HUMLEBAEK.- The material is the most important starting point for American artist Tara Donovan (1969), an exhibition of whose work
Louisiana Museum of Modern Art is showing as part of the series Louisiana Contemporary. The exhibition at the museum is the first showing of the artists works in Europe. Donovan knows from innumerable experiments what materials can be used for. She has an eye for their distinctiveness and can sense their qualities, especially those that extend beyond their practical function. It is the aesthetic potential and the constructive capacity of the material and its texture that interest her and which she exploits to the full to form her unique sculptural universe.
Tara Donovan selects objects in one material which she joins together, folds, stacks or otherwise repeats.
In so doing she arrives at a form with an organic, often nature-like formal idiom created by products from our everyday life: metal film tape, drinking straws, glass, cardboard plates, buttons, etc. Donovan works almost ritualistically with the objects and dissolves one formal idiom to create a new one. In her large-format sculptural installations she accumulates hundreds, thousands or hundreds of thousands of identical elements to produce abstract forms that seem to be transformed into everything from clouds and corals to cell structures.
Donovans works are built up on the spot or carefully adapted and matched to the spaces in which they take form. They challenge our accustomed ideas of proportion and our experience and interpretation of the things we sense and navigate among. In an interview in the latest issue of Louisiana Magasin, no. 37, she says: I am striving to be an alchemist and to transcend the material. However, she experiments not only with the materials, but also with the human sensory system.

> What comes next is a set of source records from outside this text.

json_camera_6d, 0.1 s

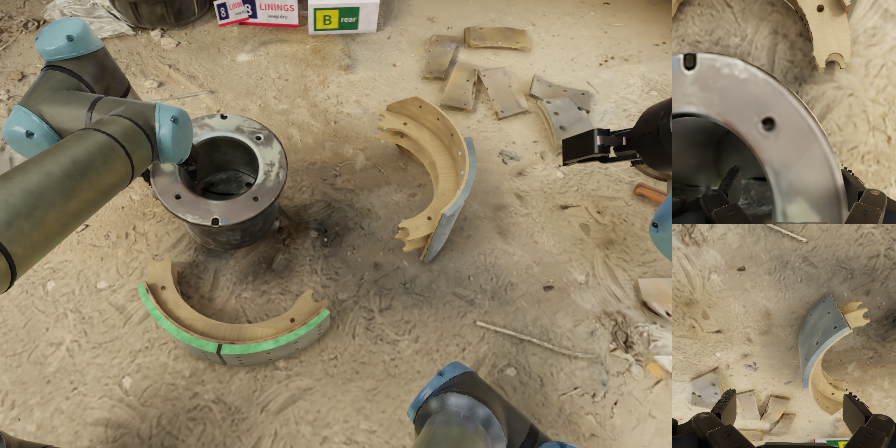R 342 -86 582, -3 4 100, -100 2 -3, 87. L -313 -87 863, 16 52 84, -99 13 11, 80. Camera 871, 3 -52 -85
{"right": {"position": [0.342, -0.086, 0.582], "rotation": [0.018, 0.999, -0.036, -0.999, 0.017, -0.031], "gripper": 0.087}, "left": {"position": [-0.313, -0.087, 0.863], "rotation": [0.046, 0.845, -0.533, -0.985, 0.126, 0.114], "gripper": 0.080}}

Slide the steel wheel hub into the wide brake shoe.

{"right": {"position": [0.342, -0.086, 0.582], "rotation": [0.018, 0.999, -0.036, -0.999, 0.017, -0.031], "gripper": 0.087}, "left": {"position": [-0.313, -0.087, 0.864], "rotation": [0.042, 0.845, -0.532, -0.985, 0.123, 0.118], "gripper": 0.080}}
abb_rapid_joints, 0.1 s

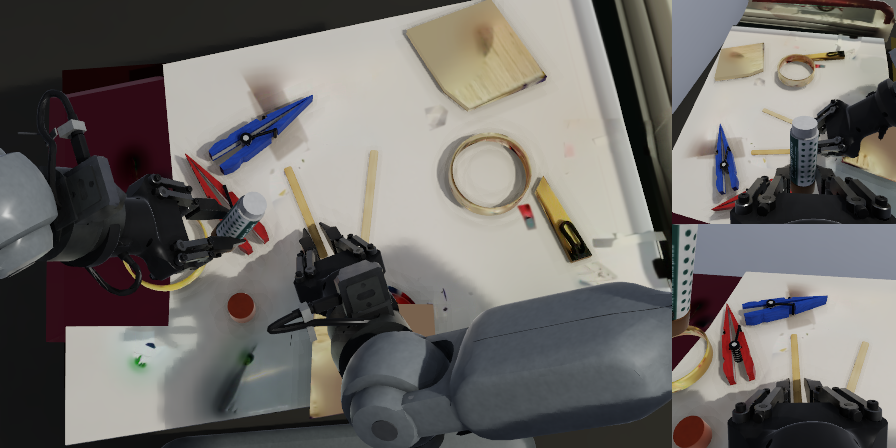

The exhibition presents eight of the artists works from the years 2004-2012, installed in the Column Hall and the Large Hall on the bottom floor of the East Wing of the museum. Sculpturally, they range from small crystalline growths to large organic landscapes with natural forms as a central reference point. But even though an organic, often nature-like formal idiom seems to be present, the works are still always open to interpretation. Donovan is very aware that she is not simulating nature. It is rather an imitation of natures growth principles the way things grow that holds her interest.
The exhibition at Louisiana has been created in collaboration with the Arp Museum, Bahnhof Rolandseck.
Tara Donovan (1969) lives in New York and has already made her mark on the art scene, most recently with a solo exhibition at the Milwaukee Art Museum. Centre Pompidou in Paris has a work by her in its collection which appeared in the exhibition Elles showing works by the museums female artists.